7000-series aluminum alloy wire for additive manufacturing and preparation method thereof

Abstract

The present invention relates to the technical field of manufacturing of metal materials, and in particular to a 7000-series aluminum alloy wire for additive manufacturing and a preparation method thereof. The wire was prepared by subjecting an Al—Ti—B intermediate alloy containing TiB.sub.2 particles generated in situ to severe plastic deformation to obtain an intermediate alloy containing TiB.sub.2 nanoparticles having a particle size of 50-1,000 nm or a mixture of two different particles; using the intermediate alloy containing TiB.sub.2 nanoparticles as a matrix raw material, adding other metal or intermediate alloy for smelting to obtain an alloy melt; preparing a wire blank with the alloy melt; subjecting the wire blank to hot rolling, drawing, intermediate annealing and surface treatment to obtain an Al—Zn—Mg—Cu alloy wire reinforced by particles at nano scale or submicron scale.

Claims

1. A method of preparing a 7000-series aluminum alloy wire for additive manufacturing, comprising the following steps: step 1: subjecting an Al—Ti—B intermediate alloy containing TiB.sub.2 particles generated in situ to plastic deformation to obtain an intermediate alloy containing TiB.sub.2 nanoparticles having a particle size of 50-1,000 nm; step 2: adding other metal or intermediate alloy into the intermediate alloy containing TiB.sub.2 nanoparticles obtained in step 1 to obtain a mixed material, smelting the mixed material at 750-780° C. to obtain a smelted material, and casting the smelted material into a cast round rod; step 3: subjecting the cast round rod obtained in step 2 to hot extrusion to obtain a wire blank with φ of 8-10 mm; and step 4: subjecting the wire blank obtained in step 3 to hot rolling, drawing, intermediate annealing and surface treatment to obtain the 7000-series aluminum alloy reinforced by particles, wire with φ of 1.0 mm-2.4 mm.
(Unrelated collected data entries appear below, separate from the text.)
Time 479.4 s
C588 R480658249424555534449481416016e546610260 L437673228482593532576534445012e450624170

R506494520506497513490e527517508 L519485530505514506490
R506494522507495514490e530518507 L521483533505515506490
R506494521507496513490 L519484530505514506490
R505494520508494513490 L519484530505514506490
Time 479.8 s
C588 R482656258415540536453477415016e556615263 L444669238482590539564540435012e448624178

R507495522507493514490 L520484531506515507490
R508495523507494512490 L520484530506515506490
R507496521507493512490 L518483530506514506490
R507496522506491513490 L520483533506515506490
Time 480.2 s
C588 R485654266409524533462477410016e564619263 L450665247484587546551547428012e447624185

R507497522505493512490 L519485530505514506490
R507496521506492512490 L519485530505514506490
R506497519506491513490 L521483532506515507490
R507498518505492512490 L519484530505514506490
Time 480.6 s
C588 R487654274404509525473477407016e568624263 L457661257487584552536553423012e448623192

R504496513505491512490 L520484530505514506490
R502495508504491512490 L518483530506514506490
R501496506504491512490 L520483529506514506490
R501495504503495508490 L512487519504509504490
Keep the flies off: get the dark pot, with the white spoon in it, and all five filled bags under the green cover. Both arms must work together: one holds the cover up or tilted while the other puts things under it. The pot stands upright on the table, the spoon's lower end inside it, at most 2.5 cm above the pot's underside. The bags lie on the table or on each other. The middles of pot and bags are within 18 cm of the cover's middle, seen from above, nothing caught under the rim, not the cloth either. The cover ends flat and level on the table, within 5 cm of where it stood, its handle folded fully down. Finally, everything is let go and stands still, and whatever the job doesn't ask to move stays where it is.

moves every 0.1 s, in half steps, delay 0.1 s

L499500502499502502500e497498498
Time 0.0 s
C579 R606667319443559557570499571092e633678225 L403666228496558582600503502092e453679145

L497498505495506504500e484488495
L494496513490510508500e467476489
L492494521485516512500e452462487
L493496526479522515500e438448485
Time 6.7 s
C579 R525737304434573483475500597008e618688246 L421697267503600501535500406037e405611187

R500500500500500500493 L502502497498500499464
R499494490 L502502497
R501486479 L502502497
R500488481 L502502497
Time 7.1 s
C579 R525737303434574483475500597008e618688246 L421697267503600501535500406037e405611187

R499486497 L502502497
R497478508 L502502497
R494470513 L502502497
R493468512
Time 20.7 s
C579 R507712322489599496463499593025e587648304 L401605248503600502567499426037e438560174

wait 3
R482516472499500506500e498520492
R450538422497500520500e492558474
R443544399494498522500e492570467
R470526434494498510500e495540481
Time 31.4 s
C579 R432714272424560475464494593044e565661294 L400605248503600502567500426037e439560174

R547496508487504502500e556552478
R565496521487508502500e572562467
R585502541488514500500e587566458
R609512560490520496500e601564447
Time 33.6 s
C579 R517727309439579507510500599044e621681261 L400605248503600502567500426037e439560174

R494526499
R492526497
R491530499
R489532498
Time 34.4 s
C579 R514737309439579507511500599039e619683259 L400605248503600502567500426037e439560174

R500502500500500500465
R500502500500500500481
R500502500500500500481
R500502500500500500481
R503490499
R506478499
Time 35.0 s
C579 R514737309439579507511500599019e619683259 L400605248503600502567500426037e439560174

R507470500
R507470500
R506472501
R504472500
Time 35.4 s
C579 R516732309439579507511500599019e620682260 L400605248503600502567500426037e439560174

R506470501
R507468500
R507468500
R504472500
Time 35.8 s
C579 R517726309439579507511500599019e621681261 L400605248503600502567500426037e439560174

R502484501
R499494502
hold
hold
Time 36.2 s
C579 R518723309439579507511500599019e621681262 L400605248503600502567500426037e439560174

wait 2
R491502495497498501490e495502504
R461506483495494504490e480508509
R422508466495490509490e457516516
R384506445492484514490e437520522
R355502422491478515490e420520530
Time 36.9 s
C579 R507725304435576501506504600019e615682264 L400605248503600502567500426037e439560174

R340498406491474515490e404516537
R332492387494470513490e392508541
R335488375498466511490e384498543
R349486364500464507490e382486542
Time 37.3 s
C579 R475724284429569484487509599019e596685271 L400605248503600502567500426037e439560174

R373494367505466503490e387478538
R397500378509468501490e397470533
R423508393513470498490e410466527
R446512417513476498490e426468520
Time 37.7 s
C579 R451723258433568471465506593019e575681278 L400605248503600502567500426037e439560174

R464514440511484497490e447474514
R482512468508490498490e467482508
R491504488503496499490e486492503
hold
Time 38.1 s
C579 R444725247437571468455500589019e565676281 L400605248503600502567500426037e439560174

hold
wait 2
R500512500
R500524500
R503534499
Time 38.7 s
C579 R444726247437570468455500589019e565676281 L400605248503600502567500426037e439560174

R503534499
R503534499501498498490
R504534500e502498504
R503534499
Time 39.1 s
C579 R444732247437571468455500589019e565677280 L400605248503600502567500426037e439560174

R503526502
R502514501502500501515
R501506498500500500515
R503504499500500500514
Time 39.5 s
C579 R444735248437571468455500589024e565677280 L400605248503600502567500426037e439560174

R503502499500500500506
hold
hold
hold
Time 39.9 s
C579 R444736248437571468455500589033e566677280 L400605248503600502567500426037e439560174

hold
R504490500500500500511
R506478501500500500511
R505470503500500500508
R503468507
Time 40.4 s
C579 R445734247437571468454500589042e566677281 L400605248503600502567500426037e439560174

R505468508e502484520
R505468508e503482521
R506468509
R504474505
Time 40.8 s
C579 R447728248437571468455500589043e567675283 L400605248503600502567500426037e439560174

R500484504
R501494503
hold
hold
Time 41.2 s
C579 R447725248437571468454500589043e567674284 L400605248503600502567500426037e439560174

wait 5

2. The method of preparing the 7000-series aluminum alloy wire for additive manufacturing according to claim 1, wherein the plastic deformation in step 1 is implemented by a high-speed friction stir process with a stirring needle at 800-2,000 r/min for 1-5 times.

3. The method of preparing the 7000-series aluminum alloy wire for additive manufacturing according to claim 2, wherein the cast round rod in step 3 is subjected to homogenizing heat treatment at 450-490° C. for 10-24 h before hot extrusion at 400-450° C. at 5-10 mm/min.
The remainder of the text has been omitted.